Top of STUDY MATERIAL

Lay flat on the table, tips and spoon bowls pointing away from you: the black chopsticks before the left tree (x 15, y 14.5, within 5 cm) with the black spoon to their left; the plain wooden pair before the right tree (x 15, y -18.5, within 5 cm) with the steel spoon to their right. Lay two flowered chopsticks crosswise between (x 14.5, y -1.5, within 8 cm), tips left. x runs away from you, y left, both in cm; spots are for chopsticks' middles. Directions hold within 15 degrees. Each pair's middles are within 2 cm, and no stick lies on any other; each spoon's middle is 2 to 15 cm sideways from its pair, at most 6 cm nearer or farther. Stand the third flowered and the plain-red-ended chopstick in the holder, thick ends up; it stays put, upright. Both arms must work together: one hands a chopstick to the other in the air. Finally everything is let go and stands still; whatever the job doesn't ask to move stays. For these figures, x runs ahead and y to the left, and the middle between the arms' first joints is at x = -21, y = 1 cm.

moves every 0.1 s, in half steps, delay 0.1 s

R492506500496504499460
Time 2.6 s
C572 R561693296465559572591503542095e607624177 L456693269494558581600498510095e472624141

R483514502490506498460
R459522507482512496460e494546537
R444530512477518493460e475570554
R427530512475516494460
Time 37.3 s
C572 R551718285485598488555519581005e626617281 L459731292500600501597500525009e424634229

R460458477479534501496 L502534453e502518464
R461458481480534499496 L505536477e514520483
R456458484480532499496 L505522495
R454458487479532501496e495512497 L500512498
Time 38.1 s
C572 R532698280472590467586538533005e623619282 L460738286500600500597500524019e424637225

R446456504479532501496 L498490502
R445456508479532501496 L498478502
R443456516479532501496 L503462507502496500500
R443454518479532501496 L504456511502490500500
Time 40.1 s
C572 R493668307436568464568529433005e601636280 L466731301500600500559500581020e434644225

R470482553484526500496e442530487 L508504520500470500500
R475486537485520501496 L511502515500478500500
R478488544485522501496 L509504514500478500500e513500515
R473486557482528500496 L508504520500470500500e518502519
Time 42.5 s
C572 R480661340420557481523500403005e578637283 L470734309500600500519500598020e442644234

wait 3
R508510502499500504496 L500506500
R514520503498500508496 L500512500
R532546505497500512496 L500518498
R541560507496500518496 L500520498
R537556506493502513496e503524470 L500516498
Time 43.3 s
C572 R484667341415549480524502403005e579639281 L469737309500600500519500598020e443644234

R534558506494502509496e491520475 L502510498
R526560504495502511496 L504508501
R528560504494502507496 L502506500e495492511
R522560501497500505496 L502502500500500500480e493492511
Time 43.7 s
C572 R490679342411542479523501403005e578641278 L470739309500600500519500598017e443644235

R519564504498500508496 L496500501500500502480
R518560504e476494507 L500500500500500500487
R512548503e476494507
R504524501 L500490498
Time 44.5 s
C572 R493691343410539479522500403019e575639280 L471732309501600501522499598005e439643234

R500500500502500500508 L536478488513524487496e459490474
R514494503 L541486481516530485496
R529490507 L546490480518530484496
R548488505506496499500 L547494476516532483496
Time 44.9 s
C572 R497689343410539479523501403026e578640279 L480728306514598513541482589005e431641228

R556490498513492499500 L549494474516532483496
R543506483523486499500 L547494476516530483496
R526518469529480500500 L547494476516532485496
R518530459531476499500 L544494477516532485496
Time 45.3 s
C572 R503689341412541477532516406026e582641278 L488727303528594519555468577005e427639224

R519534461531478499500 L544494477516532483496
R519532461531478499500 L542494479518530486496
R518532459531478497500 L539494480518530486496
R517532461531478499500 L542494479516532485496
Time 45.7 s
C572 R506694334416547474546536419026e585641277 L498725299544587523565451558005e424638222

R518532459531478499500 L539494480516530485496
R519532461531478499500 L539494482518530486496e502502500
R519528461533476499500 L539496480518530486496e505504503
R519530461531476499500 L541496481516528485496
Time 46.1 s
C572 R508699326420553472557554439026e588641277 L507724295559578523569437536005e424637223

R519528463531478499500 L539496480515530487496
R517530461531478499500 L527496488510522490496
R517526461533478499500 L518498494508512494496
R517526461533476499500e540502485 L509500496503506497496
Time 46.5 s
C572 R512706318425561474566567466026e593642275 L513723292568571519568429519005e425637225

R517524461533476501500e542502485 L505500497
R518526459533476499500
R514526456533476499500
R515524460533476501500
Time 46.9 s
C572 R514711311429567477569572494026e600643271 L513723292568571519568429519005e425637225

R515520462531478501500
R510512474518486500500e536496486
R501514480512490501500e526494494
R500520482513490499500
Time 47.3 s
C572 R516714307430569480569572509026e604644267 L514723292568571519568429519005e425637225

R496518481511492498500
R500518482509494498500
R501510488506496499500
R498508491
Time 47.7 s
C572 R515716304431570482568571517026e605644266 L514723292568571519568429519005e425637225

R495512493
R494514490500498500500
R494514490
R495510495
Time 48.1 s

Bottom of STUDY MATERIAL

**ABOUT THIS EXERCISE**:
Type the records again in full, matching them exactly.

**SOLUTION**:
Lay flat on the table, tips and spoon bowls pointing away from you: the black chopsticks before the left tree (x 15, y 14.5, within 5 cm) with the black spoon to their left; the plain wooden pair before the right tree (x 15, y -18.5, within 5 cm) with the steel spoon to their right. Lay two flowered chopsticks crosswise between (x 14.5, y -1.5, within 8 cm), tips left. x runs away from you, y left, both in cm; spots are for chopsticks' middles. Directions hold within 15 degrees. Each pair's middles are within 2 cm, and no stick lies on any other; each spoon's middle is 2 to 15 cm sideways from its pair, at most 6 cm nearer or farther. Stand the third flowered and the plain-red-ended chopstick in the holder, thick ends up; it stays put, upright. Both arms must work together: one hands a chopstick to the other in the air. Finally everything is let go and stands still; whatever the job doesn't ask to move stays. For these figures, x runs ahead and y to the left, and the middle between the arms' first joints is at x = -21, y = 1 cm.

moves every 0.1 s, in half steps, delay 0.1 s

R492506500496504499460
Time 2.6 s
C572 R561693296465559572591503542095e607624177 L456693269494558581600498510095e472624141

R483514502490506498460
R459522507482512496460e494546537
R444530512477518493460e475570554
R427530512475516494460
Time 37.3 s
C572 R551718285485598488555519581005e626617281 L459731292500600501597500525009e424634229

R460458477479534501496 L502534453e502518464
R461458481480534499496 L505536477e514520483
R456458484480532499496 L505522495
R454458487479532501496e495512497 L500512498
Time 38.1 s
C572 R532698280472590467586538533005e623619282 L460738286500600500597500524019e424637225

R446456504479532501496 L498490502
R445456508479532501496 L498478502
R443456516479532501496 L503462507502496500500
R443454518479532501496 L504456511502490500500
Time 40.1 s
C572 R493668307436568464568529433005e601636280 L466731301500600500559500581020e434644225

R470482553484526500496e442530487 L508504520500470500500
R475486537485520501496 L511502515500478500500
R478488544485522501496 L509504514500478500500e513500515
R473486557482528500496 L508504520500470500500e518502519
Time 42.5 s
C572 R480661340420557481523500403005e578637283 L470734309500600500519500598020e442644234

wait 3
R508510502499500504496 L500506500
R514520503498500508496 L500512500
R532546505497500512496 L500518498
R541560507496500518496 L500520498
R537556506493502513496e503524470 L500516498
Time 43.3 s
C572 R484667341415549480524502403005e579639281 L469737309500600500519500598020e443644234

R534558506494502509496e491520475 L502510498
R526560504495502511496 L504508501
R528560504494502507496 L502506500e495492511
R522560501497500505496 L502502500500500500480e493492511
Time 43.7 s
C572 R490679342411542479523501403005e578641278 L470739309500600500519500598017e443644235

R519564504498500508496 L496500501500500502480
R518560504e476494507 L500500500500500500487
R512548503e476494507
R504524501 L500490498
Time 44.5 s
C572 R493691343410539479522500403019e575639280 L471732309501600501522499598005e439643234

R500500500502500500508 L536478488513524487496e459490474
R514494503 L541486481516530485496
R529490507 L546490480518530484496
R548488505506496499500 L547494476516532483496
Time 44.9 s
C572 R497689343410539479523501403026e578640279 L480728306514598513541482589005e431641228

R556490498513492499500 L549494474516532483496
R543506483523486499500 L547494476516530483496
R526518469529480500500 L547494476516532485496
R518530459531476499500 L544494477516532485496
Time 45.3 s
C572 R503689341412541477532516406026e582641278 L488727303528594519555468577005e427639224

R519534461531478499500 L544494477516532483496
R519532461531478499500 L542494479518530486496
R518532459531478497500 L539494480518530486496
R517532461531478499500 L542494479516532485496
Time 45.7 s
C572 R506694334416547474546536419026e585641277 L498725299544587523565451558005e424638222

R518532459531478499500 L539494480516530485496
R519532461531478499500 L539494482518530486496e502502500
R519528461533476499500 L539496480518530486496e505504503
R519530461531476499500 L541496481516528485496
Time 46.1 s
C572 R508699326420553472557554439026e588641277 L507724295559578523569437536005e424637223

R519528463531478499500 L539496480515530487496
R517530461531478499500 L527496488510522490496
R517526461533478499500 L518498494508512494496
R517526461533476499500e540502485 L509500496503506497496
Time 46.5 s
C572 R512706318425561474566567466026e593642275 L513723292568571519568429519005e425637225

R517524461533476501500e542502485 L505500497
R518526459533476499500
R514526456533476499500
R515524460533476501500
Time 46.9 s
C572 R514711311429567477569572494026e600643271 L513723292568571519568429519005e425637225

R515520462531478501500
R510512474518486500500e536496486
R501514480512490501500e526494494
R500520482513490499500
Time 47.3 s
C572 R516714307430569480569572509026e604644267 L514723292568571519568429519005e425637225

R496518481511492498500
R500518482509494498500
R501510488506496499500
R498508491
Time 47.7 s
C572 R515716304431570482568571517026e605644266 L514723292568571519568429519005e425637225

R495512493
R494514490500498500500
R494514490
R495510495
Time 48.1 s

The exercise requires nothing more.